Oil headed for a second weekly drop as demand concerns returned to the fore, snuffing out gains driven by Saudi Arabia’s unilateral pledge to cut production.
West Texas Intermediate fell to near $71 a barrel and is down about 1% this week. Optimism that Riyadh’s move to reduce output by at least 1 million barrels a day was fast replaced by a worsening outlook for consumption. Citigroup Inc. said the cuts won’t offset weak market fundamentals.
Reports in Middle Eastern media — including Israel’s Haaretz newspaper — that the US and Iran had made progress on nuclear talks that could lead to more supply from the Islamic Republic helped push crude down 1.7% on Thursday. However, US officials said reports of an interim deal are false.
The US oil benchmark has fallen around 15% from a peak in mid-April on signs that China’s recovery is stalling and the US will need to keep hiking interest rates to rein in inflation.

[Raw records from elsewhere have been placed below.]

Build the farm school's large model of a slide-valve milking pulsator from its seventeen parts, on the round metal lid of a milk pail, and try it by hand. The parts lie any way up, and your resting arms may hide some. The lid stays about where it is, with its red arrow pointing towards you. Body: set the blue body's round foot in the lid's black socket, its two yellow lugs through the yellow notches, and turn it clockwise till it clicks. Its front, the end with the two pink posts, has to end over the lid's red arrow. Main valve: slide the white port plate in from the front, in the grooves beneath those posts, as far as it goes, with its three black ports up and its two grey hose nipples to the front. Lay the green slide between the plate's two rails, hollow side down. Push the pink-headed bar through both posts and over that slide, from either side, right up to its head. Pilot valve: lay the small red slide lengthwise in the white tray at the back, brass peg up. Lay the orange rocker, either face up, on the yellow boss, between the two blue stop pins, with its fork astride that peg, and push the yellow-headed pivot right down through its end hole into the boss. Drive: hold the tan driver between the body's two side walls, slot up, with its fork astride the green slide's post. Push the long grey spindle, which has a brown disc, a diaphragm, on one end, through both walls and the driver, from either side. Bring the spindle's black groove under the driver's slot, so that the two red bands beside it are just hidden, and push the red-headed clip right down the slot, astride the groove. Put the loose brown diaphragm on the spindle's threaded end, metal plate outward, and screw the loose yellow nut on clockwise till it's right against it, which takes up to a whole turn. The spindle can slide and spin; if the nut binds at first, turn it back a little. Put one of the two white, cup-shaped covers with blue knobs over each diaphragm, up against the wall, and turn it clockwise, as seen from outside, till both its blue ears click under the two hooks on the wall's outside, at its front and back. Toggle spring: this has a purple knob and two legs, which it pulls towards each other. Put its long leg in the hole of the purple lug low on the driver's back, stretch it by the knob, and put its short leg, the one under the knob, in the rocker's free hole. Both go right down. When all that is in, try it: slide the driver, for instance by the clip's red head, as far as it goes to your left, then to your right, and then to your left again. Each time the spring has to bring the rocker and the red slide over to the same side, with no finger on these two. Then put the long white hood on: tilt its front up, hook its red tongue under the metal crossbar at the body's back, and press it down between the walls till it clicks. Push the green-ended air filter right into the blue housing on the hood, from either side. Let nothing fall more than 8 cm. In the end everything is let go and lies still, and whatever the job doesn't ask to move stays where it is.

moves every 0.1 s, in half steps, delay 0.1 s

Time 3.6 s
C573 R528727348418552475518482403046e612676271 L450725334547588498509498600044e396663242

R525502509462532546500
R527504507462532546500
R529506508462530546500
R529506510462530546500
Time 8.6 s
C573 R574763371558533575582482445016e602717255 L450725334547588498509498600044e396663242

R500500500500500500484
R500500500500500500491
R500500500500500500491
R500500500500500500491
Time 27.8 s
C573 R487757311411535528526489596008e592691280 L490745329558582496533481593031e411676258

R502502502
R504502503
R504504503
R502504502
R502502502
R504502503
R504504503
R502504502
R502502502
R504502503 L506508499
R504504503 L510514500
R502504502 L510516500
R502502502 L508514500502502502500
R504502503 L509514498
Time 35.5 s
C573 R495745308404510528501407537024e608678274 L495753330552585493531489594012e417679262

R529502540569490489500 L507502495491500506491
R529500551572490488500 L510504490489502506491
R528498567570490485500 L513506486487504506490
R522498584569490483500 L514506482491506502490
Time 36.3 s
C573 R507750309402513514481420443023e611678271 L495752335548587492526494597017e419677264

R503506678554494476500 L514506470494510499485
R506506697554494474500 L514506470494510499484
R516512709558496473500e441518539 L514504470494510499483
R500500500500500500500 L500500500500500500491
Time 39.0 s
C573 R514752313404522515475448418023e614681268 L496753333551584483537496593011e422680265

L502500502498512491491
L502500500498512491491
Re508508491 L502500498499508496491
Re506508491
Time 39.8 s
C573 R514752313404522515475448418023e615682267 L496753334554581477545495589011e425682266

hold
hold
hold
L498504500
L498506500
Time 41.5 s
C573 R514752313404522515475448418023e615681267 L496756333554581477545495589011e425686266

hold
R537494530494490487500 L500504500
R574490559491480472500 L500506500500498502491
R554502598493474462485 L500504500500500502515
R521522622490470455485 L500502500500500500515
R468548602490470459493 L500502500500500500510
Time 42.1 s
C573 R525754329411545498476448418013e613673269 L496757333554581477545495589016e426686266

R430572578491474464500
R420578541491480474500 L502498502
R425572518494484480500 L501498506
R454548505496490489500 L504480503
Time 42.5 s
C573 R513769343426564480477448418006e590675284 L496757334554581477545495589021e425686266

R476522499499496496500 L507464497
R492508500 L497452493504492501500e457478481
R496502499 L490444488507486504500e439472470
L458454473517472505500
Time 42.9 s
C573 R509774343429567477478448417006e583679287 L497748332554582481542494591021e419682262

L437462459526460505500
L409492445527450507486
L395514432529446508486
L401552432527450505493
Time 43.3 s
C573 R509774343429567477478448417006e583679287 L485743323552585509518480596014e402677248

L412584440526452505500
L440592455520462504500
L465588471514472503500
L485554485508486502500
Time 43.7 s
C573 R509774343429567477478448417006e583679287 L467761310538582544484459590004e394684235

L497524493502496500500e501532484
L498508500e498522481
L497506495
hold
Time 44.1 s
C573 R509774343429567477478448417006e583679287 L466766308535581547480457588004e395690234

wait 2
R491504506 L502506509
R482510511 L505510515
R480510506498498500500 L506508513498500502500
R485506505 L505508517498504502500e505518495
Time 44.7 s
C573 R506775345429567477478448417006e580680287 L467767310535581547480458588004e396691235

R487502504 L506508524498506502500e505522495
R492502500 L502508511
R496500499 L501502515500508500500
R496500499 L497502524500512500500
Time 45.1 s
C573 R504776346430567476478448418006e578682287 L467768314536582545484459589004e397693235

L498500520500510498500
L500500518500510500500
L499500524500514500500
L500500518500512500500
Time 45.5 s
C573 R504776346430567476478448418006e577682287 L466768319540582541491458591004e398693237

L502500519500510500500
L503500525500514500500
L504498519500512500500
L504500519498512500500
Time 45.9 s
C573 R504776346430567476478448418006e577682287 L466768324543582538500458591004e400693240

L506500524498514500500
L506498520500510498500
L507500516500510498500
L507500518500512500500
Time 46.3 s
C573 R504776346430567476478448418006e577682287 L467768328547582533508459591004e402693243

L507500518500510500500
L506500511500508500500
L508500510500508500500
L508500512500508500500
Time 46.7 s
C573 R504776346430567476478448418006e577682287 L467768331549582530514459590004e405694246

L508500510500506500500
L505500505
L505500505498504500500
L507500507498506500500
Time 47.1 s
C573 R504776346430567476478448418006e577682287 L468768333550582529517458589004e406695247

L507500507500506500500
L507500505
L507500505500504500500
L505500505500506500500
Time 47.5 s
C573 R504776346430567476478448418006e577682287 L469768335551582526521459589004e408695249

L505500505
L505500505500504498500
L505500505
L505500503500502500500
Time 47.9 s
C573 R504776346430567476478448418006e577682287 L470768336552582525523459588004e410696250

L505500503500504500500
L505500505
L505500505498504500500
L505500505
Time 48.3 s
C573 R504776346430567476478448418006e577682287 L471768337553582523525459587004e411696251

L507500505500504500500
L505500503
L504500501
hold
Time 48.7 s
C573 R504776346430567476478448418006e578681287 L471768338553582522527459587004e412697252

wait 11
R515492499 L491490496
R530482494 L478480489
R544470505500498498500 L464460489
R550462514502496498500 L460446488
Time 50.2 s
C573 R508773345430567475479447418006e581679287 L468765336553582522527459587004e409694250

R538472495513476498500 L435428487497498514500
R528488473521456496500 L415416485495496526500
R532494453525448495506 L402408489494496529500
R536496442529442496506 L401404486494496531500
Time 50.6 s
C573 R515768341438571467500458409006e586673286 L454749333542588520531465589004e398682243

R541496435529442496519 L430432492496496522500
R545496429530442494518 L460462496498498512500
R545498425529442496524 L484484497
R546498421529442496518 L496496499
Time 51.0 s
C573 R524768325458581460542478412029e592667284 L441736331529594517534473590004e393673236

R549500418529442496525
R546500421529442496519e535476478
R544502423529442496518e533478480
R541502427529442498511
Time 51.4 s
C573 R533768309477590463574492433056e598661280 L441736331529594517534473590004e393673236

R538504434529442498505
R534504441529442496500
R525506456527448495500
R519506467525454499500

Russia’s exports of crude have also been more resilient than anticipated, adding to supply.
“The fall in oil prices since the OPEC+ meeting likely reflects global growth fears and oil demand concerns,” said Vivek Dhar, director of mining and energy commodities research at Commonwealth Bank of Australia. Still, the Saudi cuts “are likely to tip oil markets into a shortfall later this year.”